### MSc project ideas - to be supervised by Keith Briggs 2008

I work at BT Research in Martlesham. The ideal arrangement is for you, the MSc student, to work here for all or most of your project. We are at a very lively technology park, and you would have at least daily meetings with me and very good computing facilities (i.e. linux). But if this is not feasible, we can negotiate another arrangement.

These are only rough sketches for projects. I find that it is better to start this way, and then fine-tune the detail to suit the student's abilities and interests. I prefer to leave some open-endedness, to provide a research challenge. A good MSc project can result in a publication.

I like mathematical computing. Most of these projects have that theme.
The emphasis is on the concrete. This way of working often involves
*experimental mathematics*, in which we treat the computer as a
laboratory for developing and testing conjectures. This need not mean the
work lacks rigour - some algorithms on which we would work would involve only
integer arithmetic, and thus the results are exact. Even when floating-point
arithmetic is needed, there are more reliable ways than hardware arithmetic
available. So, these projects do not generally involve conventional
numerical analysis.

I can probably only supervise 2 (maybe 3) of this projects at one time. So if you are interested, contact me asap!

For past projects I have supervised, see here.

#### York presentation 2008 Jan 30

pdf | pdf with pause points | pdf 3x3 single-sheet handout

#### Bath presentation 2007 Dec 12

pdf | pdf with pause points | pdf 3x3 single-sheet handout

#### 1. Semidefinite programming and graph theory

Semidefinite programming (SDP) is a kind of generalized linear
programming. Many practical optimization problems can be formulated
as SDPs. There has been rapid progress in the last 20 years on
understanding the theory of SDP, but the development of SDP software
that is convenient to use has lagged behind. Good software is now
available. This project would use sdpsol for small test problems, and
then move to DSDP for large problems. The aim of the project is to
see what performance one can achieve on real graph theory problems of
the types that come up in network modelling. Such problems include
the Lovasz theta number (a lower bound for the chromatic number), the
maximal stable set problem, and the maximum cut problem. An important
outcome of the project would be a determination of how the computation
time scales with problem size. Geometric optimization problems could
also be studied.
Skill in C programming is needed. This would be a good project for
someone wanting a career in practical optimization.

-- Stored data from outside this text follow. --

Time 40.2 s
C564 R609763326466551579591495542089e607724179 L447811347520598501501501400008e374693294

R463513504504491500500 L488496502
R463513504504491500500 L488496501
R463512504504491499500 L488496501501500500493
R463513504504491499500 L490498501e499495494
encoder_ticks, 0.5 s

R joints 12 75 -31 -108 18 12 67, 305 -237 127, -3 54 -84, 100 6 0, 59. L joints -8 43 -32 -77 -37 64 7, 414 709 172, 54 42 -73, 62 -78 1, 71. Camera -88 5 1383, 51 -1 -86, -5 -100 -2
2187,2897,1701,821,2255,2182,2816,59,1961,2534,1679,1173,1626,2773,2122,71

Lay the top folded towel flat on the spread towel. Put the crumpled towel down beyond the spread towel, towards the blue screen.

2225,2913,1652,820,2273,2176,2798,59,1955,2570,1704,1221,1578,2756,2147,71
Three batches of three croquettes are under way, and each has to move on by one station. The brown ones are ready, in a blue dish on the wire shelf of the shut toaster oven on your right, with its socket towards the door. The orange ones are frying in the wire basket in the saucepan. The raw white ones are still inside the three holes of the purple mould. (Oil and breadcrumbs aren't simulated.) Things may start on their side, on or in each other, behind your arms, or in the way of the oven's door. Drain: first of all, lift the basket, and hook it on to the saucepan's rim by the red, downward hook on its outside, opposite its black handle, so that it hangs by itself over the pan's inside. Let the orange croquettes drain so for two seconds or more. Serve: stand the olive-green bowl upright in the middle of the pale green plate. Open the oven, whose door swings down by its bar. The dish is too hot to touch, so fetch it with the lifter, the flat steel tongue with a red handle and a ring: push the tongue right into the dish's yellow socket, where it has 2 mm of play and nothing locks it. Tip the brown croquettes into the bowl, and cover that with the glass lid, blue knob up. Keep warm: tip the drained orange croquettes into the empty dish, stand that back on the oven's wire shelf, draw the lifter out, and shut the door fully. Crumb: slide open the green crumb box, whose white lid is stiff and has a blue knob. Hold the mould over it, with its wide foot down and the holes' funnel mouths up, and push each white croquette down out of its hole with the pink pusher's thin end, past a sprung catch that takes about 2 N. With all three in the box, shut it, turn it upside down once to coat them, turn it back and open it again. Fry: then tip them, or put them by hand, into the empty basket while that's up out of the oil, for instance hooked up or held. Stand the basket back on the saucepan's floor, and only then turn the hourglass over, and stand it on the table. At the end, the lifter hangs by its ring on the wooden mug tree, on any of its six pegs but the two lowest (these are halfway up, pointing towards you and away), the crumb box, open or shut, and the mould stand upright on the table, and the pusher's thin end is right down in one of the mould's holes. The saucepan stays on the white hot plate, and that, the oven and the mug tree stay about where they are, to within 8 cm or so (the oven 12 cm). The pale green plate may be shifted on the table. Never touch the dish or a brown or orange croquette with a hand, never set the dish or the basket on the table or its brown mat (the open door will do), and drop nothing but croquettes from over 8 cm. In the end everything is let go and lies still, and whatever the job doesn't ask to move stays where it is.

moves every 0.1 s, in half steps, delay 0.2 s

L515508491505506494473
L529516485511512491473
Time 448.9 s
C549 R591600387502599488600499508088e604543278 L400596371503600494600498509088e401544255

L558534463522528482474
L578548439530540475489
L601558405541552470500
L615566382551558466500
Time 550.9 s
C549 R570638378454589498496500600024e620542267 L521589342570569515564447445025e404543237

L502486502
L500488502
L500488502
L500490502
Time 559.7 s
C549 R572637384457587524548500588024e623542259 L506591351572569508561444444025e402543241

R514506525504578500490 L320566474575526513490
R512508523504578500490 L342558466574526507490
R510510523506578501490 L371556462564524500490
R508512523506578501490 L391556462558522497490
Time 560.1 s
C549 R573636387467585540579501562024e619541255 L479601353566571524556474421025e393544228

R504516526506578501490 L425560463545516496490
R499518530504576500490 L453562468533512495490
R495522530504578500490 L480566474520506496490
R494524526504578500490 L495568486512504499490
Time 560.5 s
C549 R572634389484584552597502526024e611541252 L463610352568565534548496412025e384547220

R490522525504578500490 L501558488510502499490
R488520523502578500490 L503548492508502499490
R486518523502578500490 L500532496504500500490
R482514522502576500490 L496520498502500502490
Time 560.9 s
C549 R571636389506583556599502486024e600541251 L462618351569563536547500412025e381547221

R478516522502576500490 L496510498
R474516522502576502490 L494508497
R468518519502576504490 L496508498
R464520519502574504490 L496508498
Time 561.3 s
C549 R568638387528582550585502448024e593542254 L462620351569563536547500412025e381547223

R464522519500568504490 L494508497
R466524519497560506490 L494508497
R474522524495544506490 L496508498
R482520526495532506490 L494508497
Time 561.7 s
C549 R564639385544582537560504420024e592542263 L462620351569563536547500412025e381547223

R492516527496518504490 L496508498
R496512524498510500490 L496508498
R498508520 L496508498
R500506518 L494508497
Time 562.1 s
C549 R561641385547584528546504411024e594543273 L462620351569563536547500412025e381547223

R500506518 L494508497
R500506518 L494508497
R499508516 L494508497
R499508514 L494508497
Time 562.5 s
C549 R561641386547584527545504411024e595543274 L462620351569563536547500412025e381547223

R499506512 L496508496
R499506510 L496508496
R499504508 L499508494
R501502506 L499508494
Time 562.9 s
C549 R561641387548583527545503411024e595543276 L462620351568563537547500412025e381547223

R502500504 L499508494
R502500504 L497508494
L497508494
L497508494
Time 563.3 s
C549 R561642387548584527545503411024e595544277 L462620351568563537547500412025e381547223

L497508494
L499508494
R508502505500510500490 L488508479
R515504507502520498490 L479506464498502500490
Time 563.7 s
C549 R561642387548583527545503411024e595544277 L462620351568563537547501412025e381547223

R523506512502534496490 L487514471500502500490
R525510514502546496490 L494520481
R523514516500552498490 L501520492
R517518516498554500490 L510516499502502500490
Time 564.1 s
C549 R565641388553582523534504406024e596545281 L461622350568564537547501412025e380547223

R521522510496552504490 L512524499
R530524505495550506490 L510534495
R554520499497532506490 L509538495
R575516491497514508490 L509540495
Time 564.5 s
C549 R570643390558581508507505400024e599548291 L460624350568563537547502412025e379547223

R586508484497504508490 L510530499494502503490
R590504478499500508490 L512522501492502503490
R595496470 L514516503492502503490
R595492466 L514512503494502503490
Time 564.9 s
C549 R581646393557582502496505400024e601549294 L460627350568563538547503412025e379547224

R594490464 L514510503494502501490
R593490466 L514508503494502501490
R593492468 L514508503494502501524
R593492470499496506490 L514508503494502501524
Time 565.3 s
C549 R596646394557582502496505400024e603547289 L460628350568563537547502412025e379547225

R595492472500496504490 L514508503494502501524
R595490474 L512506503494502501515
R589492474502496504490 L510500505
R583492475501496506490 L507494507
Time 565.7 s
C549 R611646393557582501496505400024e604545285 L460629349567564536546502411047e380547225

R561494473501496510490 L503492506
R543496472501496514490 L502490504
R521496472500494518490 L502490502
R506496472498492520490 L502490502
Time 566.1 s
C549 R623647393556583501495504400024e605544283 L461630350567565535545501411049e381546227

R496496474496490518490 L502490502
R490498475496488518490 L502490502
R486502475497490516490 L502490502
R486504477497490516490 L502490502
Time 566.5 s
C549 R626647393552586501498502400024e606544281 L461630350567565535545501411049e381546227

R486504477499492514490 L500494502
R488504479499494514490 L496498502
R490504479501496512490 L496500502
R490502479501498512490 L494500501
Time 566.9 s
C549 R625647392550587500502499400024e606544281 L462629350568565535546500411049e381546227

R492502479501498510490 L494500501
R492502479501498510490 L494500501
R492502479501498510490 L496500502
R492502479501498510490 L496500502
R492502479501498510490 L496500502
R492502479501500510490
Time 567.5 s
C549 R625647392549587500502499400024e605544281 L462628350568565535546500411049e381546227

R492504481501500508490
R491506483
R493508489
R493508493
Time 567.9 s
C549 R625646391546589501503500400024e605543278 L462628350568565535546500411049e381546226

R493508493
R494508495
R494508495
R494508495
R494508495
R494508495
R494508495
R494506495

#### 2. Singular value decomposition updating

The Singular value decomposition (SVD) of a matrix is a basic computation in numerical linear algebra, with many applications such as in statistics and signal processing. Updating the SVD usually means recomputing the factors after adding a row or column, and algorithms for this have been much studied.

However, I have an application in signal processing, where only the approximate SVD is required, but it is required to rapidly update the factors after a small change in the matrix (perturbation theory, if you like). I have an idea how to do this, and the project would be to develop the idea and implement it in software.

#### 3. Singular value decomposition methods for Lyapunov exponents

Lyapunov exponents are basic quantities in dynamical systems theory; roughly speaking they quantify the average divergence of orbits. Standard methods use QR or SVD decompositions, and need the local linearization of the flow. However, a method proposed by Dieci and Elia shows how to get the singular values much more directly, without performing a full SVD on each time-step.

This project would improve on this by using *automatic differentiation* (AD) techniques to compute the local linearizations. I have much experience in AD and can supply software for this step.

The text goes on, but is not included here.